Friday 29-January-10

Illusory suddenness

I went to another great lecture recently at the wonderful RSA. This time there were two neuroscientists and two philosophers duking it out over free will and choice. The keynote was by Professor Patrick Haggard who told the story of the famous Libert experiment. Benjamin Libert conducted a simple but remarkable experiment in 1983 that still fascinates psychologists and neuroscientists. All he did was to ask people to press a big red button at any moment of their choosing. He also had their brains wired up so he could measure the electric potential across the scalp that indicated deeper neural machinations.

Libert's remarkable findings was that the brain shows activity about 200ms before we consciously think we have decided to press the button, with the tantalizing implication that our subconscious mind decides before our conscious kicks in. The frightening subsequent conclusion is that it's our subconscious that is driving the bus, and that maybe consciousness is some kind of illusion. Since 1983, scans with more sophisticated fMRI equipment have confirmed the finding, that conscious choice happens after the brain starts moving.
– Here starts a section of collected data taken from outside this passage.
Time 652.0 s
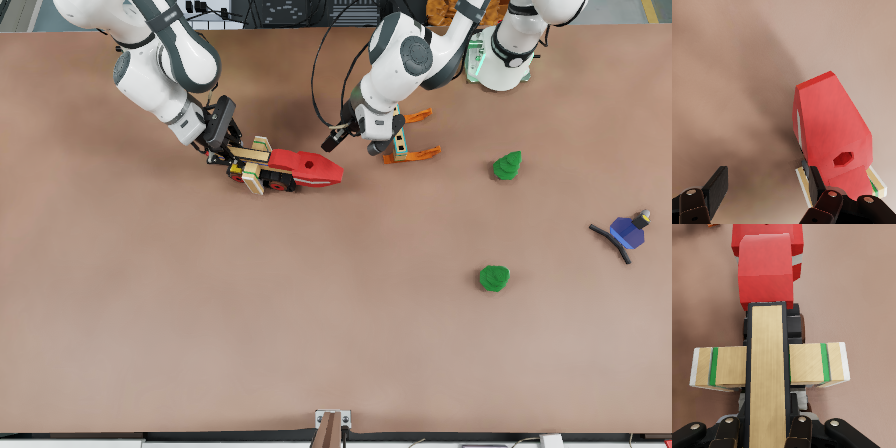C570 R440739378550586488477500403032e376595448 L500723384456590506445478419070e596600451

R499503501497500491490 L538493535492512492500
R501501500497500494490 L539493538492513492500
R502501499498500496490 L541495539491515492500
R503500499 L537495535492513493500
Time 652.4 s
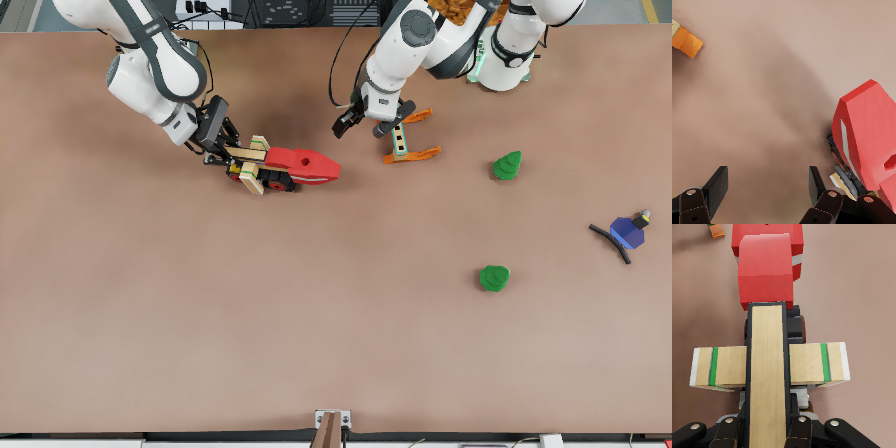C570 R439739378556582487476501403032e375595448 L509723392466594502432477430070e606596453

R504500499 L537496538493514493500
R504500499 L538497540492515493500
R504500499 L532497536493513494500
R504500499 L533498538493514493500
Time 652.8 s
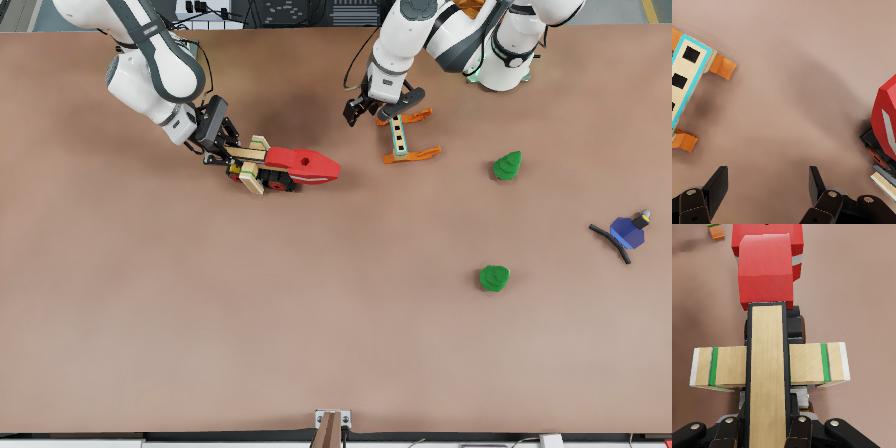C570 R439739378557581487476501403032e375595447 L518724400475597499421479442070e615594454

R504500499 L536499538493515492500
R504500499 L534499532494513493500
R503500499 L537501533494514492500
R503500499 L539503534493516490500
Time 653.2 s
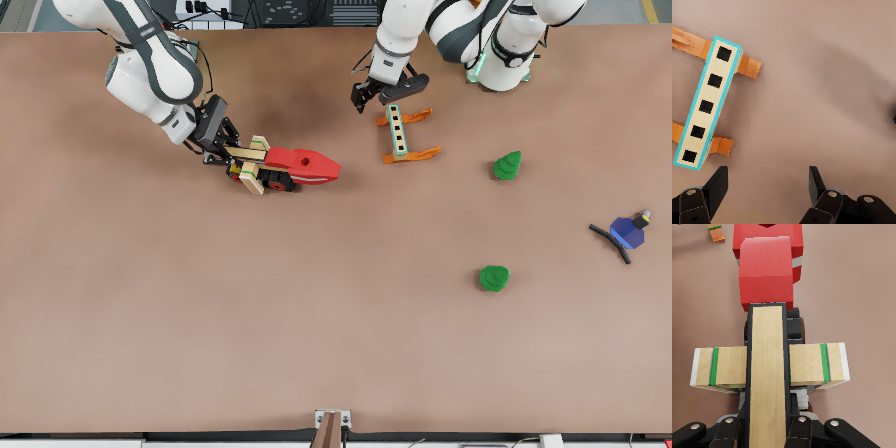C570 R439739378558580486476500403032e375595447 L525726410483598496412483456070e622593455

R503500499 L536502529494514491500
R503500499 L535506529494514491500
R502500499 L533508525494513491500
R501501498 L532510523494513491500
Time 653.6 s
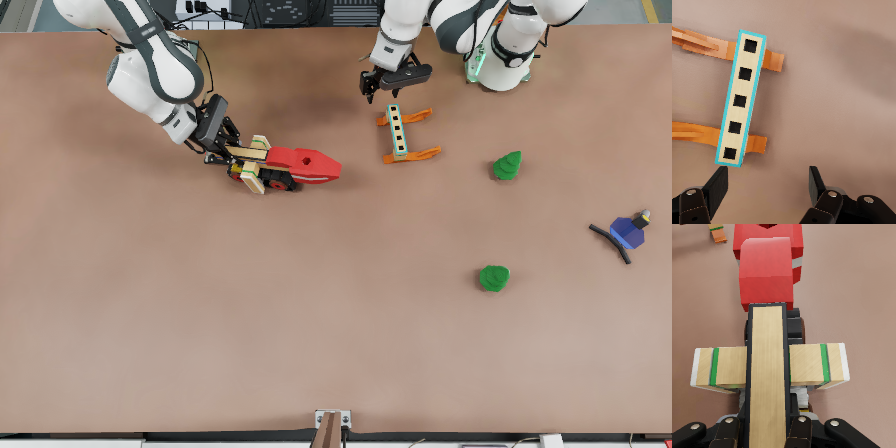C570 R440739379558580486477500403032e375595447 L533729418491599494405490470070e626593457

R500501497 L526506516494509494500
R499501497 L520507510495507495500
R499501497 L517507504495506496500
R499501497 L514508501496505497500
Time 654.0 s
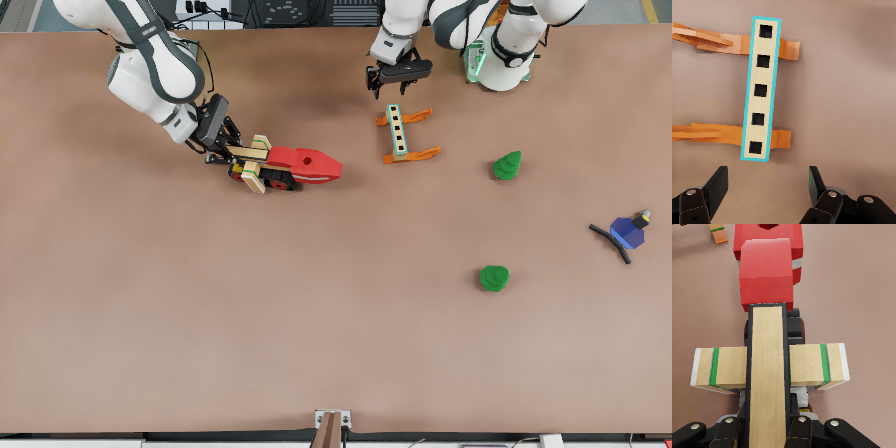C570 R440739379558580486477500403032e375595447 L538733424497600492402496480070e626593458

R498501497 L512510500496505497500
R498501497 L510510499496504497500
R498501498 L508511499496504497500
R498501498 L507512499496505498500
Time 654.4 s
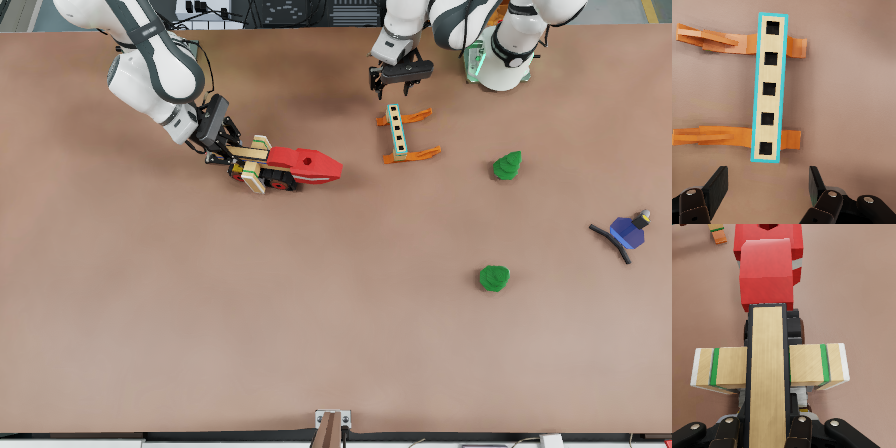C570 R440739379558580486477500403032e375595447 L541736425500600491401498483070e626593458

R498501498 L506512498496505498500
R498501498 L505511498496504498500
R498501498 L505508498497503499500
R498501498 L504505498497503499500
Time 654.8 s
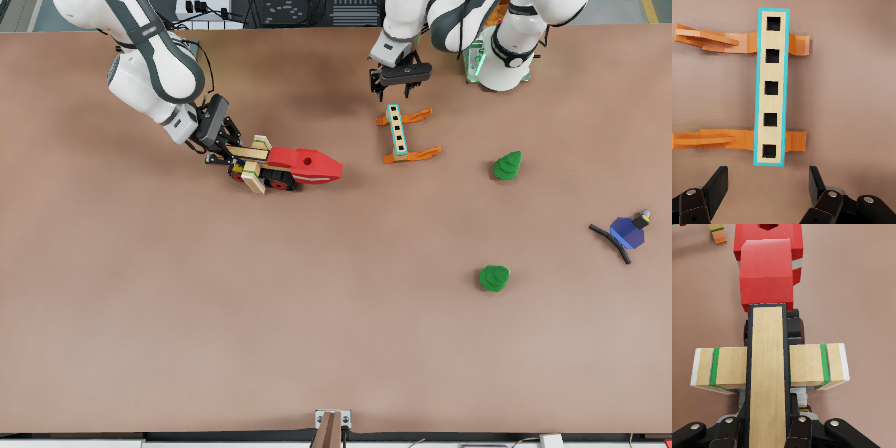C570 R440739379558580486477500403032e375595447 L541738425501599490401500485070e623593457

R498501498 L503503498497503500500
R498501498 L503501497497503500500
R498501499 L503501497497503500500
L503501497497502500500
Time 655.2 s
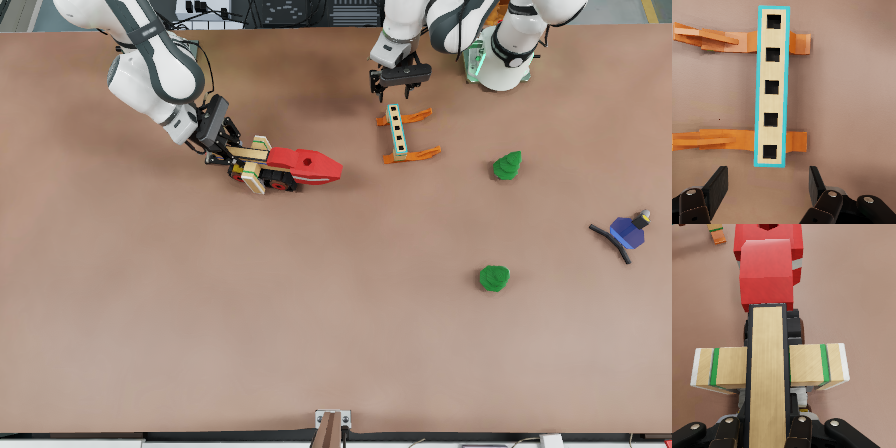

It made me wonder about how decisions appear. The language of decision-making implies that choice is a sudden, digital step-function, where we think thoughts and reach logical conclusions. But the brain is not a computer and, as Libert's graphs show, what is actually happening is a varying analogue of electrical potential that, when slowed down, can be experienced as an increasing pressure that leads to a realization and 'decision'. Our experience is limited by our ability to perceive the passage of time, and when we seem to make a sudden choice, it may just be that we cannot perceive a rapid rise in neural potential. It may thus be that the apparent suddenness of choice is illusory.

I got to ask a question and queried this point. I know I'd hit the button when they started nodding and an interesting debate ensued, including the whole question of illusion and the irreversibility of physical action.

It's nice when you think about something and the idea gets recognized as having some merit. I went home, feeling pleasantly chuffed and still pondering how my subconscious came quickly or slowly to the conclusion about illusory suddenness.